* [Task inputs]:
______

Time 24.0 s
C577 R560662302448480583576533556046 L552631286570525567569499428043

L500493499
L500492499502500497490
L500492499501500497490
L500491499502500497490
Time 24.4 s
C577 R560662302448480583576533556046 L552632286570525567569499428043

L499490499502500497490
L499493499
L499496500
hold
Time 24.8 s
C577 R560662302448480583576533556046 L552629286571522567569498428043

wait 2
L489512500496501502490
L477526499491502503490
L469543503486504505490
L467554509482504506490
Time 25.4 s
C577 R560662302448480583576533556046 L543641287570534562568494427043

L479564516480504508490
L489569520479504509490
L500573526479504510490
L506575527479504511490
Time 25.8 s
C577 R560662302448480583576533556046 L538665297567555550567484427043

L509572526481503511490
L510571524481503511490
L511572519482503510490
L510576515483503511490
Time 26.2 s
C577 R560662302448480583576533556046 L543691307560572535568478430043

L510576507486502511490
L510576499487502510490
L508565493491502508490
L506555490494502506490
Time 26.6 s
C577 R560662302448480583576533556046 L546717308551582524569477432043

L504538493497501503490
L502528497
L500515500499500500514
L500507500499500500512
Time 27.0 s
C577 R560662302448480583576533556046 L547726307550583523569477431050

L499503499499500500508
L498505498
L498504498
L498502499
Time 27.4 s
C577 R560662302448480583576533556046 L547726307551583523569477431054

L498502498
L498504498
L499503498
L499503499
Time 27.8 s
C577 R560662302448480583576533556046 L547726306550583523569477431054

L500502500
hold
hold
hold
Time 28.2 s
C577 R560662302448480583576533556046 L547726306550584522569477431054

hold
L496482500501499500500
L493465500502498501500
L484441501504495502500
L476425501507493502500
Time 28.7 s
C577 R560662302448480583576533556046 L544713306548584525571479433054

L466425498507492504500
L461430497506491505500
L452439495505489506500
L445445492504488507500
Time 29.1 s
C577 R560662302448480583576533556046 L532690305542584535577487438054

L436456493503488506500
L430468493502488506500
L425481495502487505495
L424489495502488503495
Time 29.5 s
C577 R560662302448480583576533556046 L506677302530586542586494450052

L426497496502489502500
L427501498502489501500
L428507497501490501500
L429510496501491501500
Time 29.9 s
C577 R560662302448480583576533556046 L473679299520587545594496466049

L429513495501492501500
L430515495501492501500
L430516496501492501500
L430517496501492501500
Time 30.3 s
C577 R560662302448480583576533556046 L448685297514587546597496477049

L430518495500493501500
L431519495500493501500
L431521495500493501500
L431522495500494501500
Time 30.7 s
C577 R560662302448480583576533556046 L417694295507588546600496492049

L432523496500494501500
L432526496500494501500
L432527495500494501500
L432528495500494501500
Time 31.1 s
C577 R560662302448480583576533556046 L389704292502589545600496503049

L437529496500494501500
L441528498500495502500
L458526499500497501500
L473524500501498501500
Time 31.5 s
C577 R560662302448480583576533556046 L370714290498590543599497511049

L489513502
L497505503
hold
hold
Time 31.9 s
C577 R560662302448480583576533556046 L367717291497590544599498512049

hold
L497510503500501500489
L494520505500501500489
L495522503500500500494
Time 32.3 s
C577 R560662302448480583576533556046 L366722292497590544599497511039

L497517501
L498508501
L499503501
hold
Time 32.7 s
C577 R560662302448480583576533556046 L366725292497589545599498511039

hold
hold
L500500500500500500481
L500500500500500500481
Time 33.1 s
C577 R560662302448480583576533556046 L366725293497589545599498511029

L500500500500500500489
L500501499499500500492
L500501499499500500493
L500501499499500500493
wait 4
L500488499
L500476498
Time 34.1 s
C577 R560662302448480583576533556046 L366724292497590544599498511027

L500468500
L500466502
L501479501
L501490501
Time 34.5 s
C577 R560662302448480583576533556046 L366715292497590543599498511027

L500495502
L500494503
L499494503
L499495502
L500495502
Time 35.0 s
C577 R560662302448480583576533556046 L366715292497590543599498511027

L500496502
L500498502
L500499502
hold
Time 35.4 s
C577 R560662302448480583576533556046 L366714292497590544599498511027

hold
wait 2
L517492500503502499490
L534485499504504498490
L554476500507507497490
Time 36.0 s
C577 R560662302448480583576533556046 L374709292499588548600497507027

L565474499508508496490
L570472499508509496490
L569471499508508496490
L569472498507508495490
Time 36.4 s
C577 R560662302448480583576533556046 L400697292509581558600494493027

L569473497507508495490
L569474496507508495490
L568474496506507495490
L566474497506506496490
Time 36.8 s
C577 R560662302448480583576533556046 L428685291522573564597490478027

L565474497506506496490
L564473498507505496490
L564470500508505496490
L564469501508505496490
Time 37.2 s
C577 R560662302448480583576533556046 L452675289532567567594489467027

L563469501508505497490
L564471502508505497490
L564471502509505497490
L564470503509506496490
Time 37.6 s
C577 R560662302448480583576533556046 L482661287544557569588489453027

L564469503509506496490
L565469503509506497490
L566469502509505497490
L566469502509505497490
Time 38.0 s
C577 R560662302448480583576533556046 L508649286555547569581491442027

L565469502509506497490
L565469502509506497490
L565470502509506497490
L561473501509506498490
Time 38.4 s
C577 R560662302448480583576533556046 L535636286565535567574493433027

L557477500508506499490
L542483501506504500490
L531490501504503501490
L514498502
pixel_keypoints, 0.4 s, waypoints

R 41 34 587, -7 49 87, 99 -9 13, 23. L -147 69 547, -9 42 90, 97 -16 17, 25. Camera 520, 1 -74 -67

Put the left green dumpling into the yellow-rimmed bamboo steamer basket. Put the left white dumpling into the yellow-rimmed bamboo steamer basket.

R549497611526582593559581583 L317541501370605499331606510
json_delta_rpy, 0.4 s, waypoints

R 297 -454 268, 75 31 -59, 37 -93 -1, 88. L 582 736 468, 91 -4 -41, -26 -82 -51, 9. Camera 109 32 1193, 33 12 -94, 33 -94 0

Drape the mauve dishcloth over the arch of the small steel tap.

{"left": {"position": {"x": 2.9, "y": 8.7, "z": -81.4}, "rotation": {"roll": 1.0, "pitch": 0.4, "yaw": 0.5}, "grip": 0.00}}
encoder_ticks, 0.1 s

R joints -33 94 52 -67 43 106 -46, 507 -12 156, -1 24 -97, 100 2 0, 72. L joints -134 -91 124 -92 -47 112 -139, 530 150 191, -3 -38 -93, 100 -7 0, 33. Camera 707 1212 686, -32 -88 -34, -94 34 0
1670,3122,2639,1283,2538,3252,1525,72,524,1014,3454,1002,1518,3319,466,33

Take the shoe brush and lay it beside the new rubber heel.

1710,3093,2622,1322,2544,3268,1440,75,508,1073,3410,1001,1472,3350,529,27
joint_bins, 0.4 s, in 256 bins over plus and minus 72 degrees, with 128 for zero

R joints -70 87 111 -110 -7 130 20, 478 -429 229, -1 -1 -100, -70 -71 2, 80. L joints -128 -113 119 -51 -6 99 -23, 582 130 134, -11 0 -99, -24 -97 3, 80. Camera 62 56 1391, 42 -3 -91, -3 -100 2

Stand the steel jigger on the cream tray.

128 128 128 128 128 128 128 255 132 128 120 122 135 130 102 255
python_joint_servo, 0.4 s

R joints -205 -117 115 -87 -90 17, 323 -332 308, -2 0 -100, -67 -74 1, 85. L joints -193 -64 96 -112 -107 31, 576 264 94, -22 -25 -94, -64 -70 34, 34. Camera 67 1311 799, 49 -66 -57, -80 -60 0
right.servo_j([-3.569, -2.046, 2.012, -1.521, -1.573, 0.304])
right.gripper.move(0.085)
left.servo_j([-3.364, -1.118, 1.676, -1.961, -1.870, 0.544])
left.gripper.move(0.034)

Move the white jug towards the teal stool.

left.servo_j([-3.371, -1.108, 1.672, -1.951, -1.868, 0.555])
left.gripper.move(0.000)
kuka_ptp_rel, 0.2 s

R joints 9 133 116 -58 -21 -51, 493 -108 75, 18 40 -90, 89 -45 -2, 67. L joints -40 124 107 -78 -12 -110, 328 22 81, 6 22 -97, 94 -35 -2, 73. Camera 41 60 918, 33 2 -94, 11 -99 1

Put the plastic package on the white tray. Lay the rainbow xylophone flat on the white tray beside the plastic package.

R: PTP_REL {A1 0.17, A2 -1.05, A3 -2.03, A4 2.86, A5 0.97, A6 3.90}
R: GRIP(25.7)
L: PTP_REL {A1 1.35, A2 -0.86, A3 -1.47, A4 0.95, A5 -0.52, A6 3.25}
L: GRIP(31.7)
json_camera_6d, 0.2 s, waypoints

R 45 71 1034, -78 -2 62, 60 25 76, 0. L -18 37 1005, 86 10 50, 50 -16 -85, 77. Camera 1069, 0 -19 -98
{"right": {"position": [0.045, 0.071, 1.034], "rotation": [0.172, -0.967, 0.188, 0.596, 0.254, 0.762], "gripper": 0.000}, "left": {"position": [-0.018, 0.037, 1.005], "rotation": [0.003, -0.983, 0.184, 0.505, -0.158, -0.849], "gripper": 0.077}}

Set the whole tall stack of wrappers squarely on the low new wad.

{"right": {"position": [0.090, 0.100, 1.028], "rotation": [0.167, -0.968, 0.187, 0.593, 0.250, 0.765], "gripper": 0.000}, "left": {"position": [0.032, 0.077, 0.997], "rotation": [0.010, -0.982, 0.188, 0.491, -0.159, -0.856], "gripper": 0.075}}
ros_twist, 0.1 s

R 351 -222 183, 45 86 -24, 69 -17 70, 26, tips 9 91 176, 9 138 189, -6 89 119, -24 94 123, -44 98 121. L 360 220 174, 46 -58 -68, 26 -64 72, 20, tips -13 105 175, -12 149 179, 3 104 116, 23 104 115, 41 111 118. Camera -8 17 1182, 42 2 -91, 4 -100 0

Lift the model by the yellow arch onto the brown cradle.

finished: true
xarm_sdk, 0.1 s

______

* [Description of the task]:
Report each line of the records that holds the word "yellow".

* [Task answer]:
Put the left green dumpling into the yellow-rimmed bamboo steamer basket. Put the left white dumpling into the yellow-rimmed bamboo steamer basket.
Lift the model by the yellow arch onto the brown cradle.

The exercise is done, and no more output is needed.